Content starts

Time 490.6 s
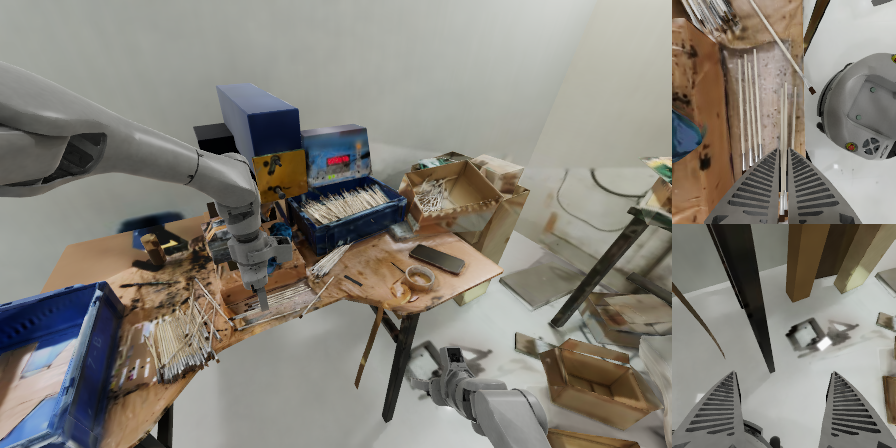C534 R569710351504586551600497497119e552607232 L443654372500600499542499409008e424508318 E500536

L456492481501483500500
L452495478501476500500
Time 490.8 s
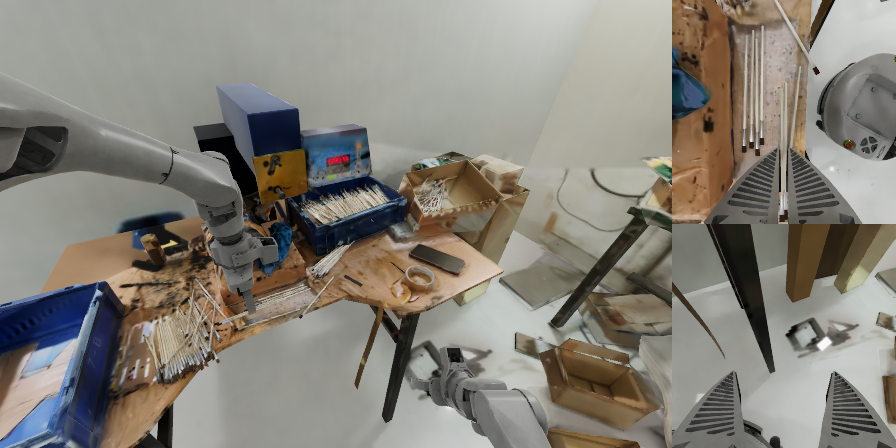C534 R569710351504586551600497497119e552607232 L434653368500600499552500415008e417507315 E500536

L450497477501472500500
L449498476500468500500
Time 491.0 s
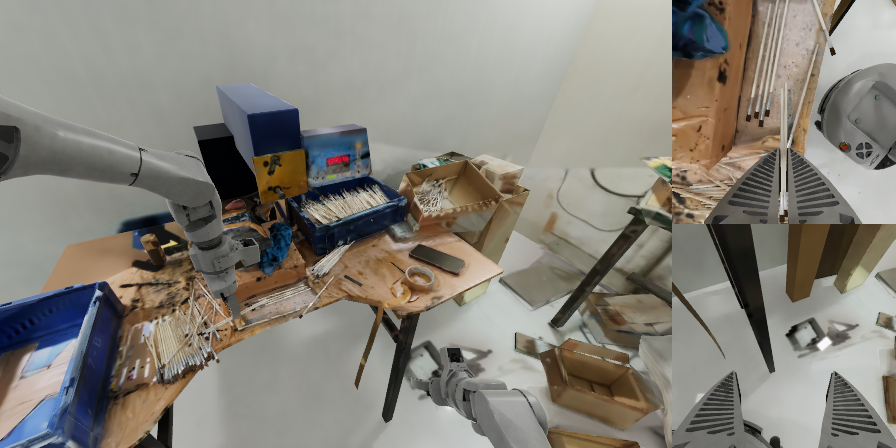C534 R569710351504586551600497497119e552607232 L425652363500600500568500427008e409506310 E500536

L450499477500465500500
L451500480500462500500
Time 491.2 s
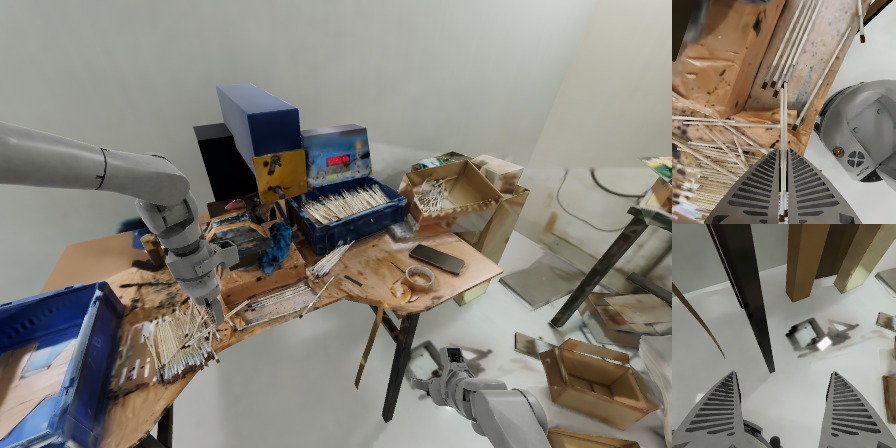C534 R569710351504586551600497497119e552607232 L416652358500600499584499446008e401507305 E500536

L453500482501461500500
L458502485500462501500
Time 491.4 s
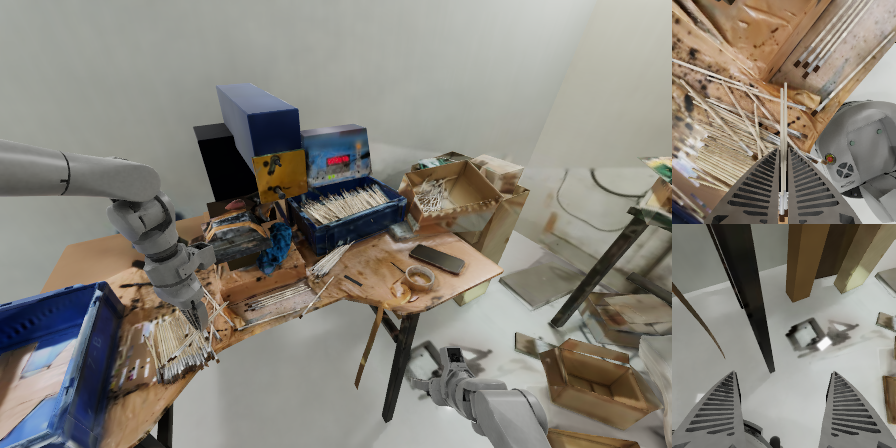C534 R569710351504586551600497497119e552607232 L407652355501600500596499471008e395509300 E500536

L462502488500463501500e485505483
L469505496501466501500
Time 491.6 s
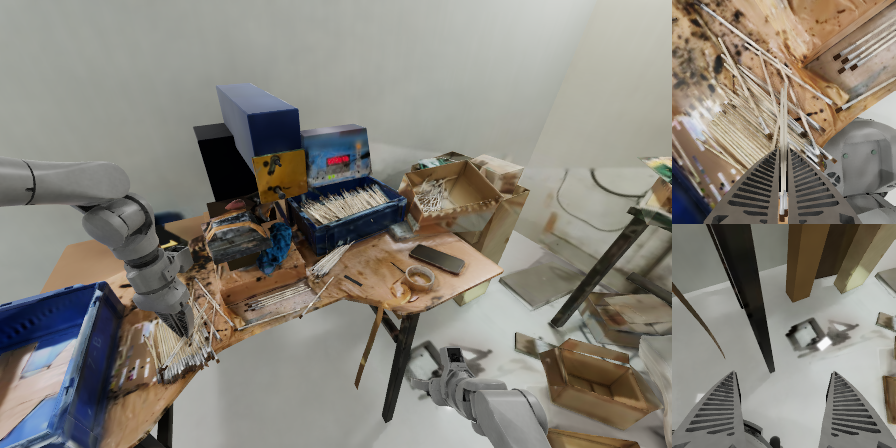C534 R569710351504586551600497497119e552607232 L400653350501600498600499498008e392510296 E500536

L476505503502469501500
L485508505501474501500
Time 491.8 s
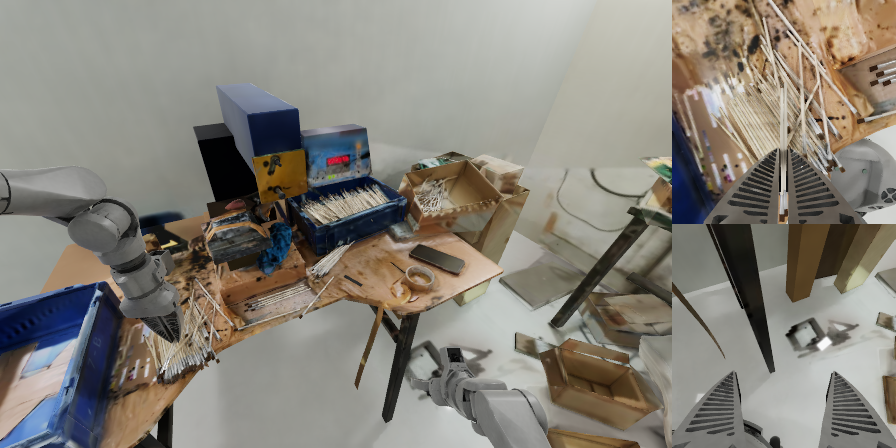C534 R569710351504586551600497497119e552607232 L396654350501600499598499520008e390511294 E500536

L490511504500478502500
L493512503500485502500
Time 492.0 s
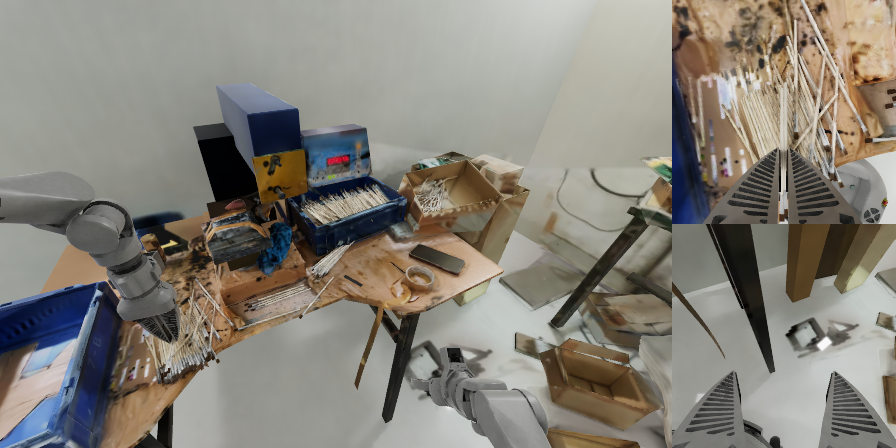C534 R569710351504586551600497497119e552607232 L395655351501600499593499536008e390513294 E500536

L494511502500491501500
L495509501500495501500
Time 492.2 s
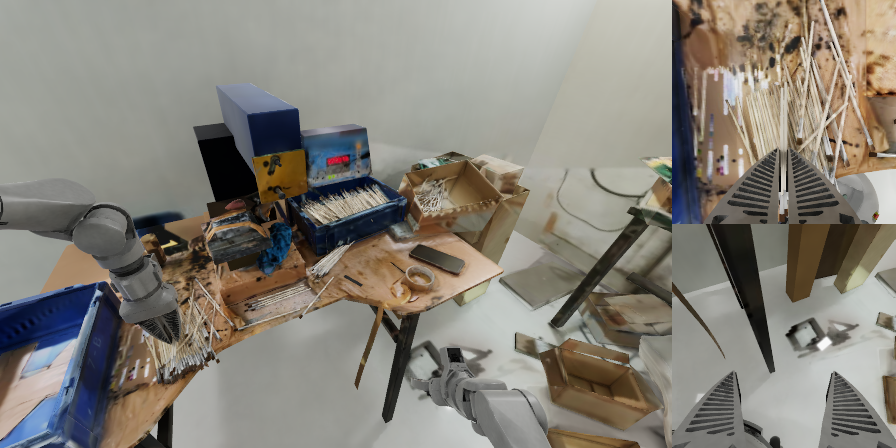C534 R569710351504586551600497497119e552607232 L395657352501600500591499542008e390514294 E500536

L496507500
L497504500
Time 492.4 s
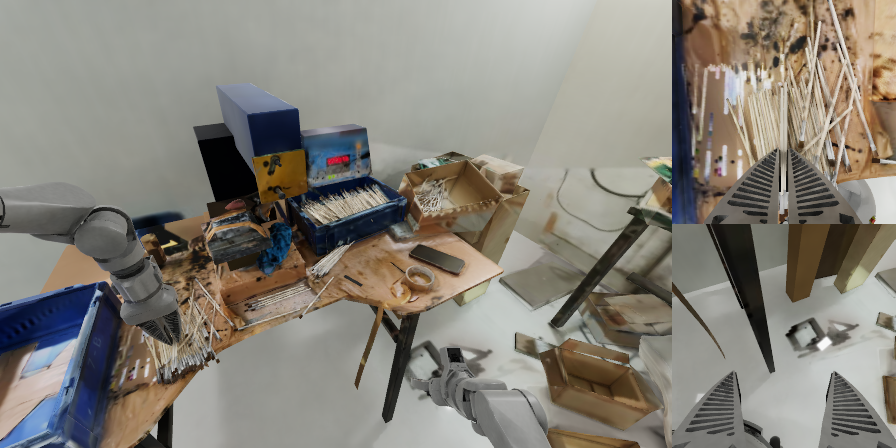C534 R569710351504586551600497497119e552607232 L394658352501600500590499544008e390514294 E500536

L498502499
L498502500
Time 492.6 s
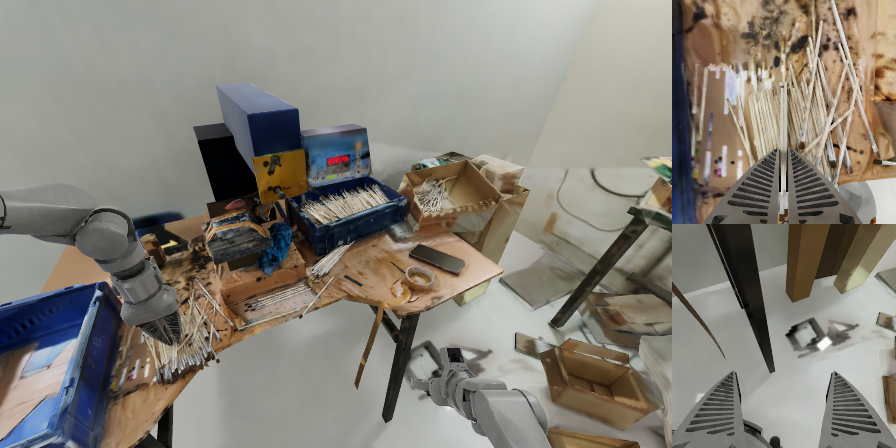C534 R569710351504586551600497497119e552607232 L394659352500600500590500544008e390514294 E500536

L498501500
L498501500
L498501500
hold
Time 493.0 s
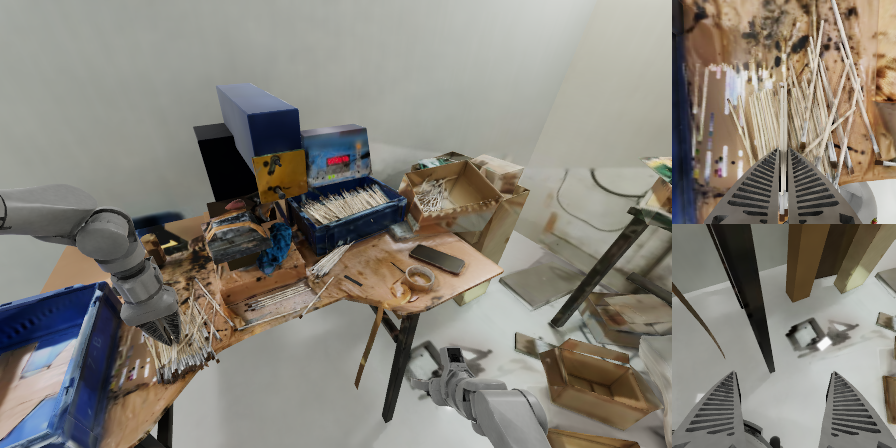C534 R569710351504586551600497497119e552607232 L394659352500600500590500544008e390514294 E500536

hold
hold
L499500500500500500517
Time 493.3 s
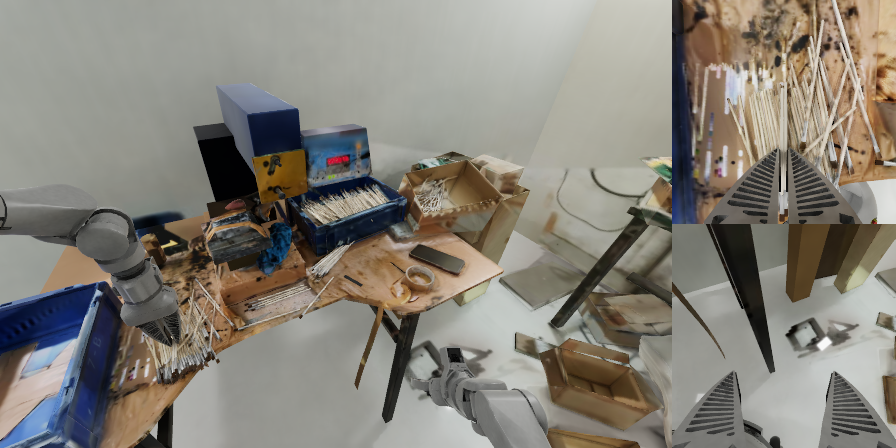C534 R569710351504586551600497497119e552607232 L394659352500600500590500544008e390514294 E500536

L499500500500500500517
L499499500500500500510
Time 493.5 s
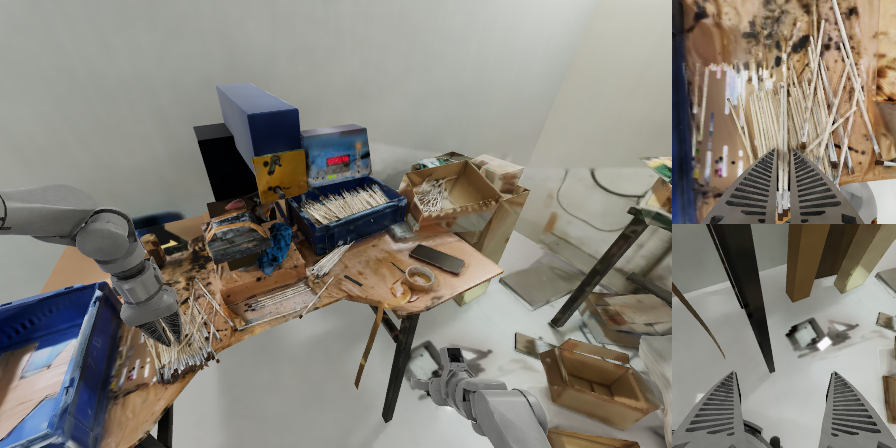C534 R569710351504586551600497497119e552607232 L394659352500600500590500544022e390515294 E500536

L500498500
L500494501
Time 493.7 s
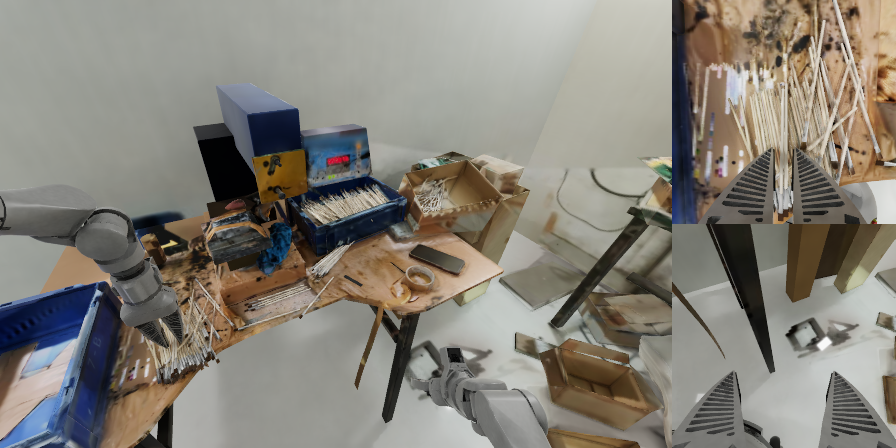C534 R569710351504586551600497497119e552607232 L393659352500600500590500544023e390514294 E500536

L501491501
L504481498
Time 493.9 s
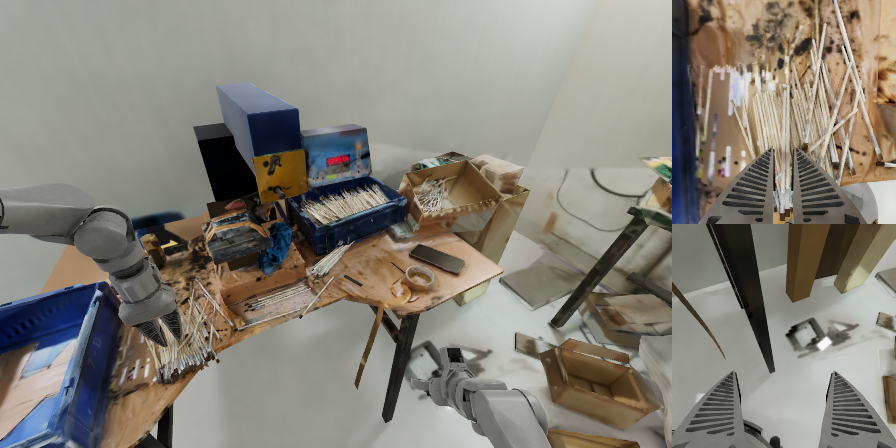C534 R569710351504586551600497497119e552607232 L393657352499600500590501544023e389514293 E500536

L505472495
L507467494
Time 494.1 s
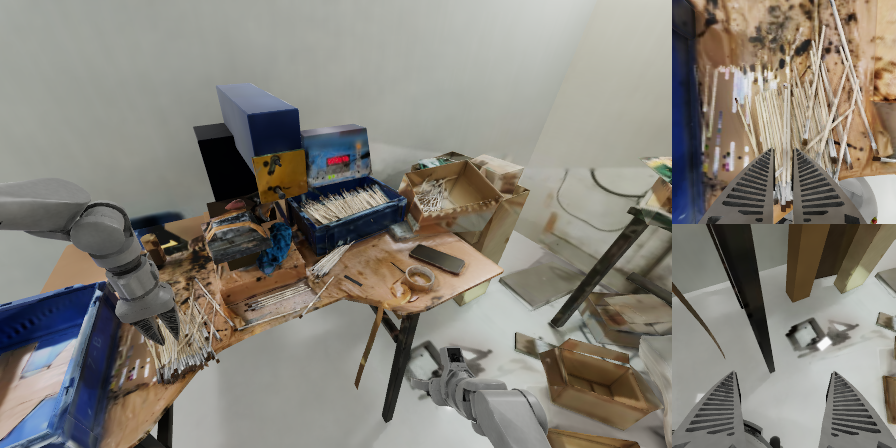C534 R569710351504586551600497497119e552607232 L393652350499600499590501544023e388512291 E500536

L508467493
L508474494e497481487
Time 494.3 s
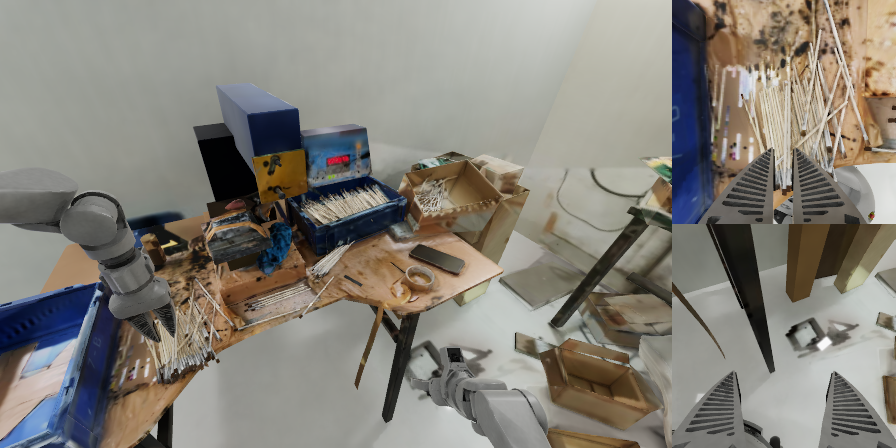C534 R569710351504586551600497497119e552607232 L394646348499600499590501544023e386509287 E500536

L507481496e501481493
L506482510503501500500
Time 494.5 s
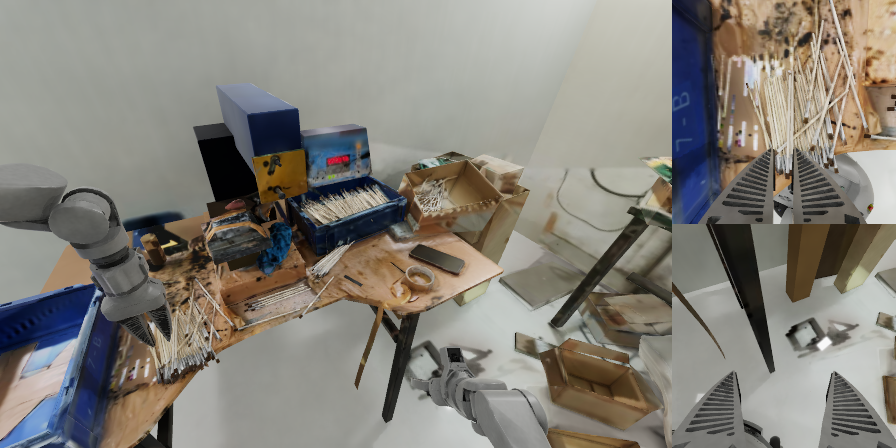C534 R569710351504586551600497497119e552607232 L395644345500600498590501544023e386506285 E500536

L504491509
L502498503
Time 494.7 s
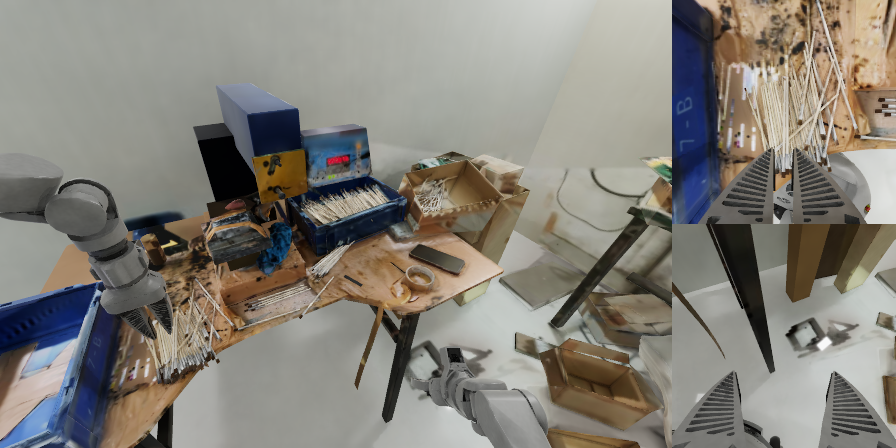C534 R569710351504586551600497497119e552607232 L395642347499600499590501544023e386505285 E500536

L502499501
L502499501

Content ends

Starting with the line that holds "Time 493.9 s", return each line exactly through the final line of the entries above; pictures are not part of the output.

Time 493.9 s
C534 R569710351504586551600497497119e552607232 L393657352499600500590501544023e389514293 E500536

L505472495
L507467494
Time 494.1 s
C534 R569710351504586551600497497119e552607232 L393652350499600499590501544023e388512291 E500536

L508467493
L508474494e497481487
Time 494.3 s
C534 R569710351504586551600497497119e552607232 L394646348499600499590501544023e386509287 E500536

L507481496e501481493
L506482510503501500500
Time 494.5 s
C534 R569710351504586551600497497119e552607232 L395644345500600498590501544023e386506285 E500536

L504491509
L502498503
Time 494.7 s
C534 R569710351504586551600497497119e552607232 L395642347499600499590501544023e386505285 E500536

L502499501
L502499501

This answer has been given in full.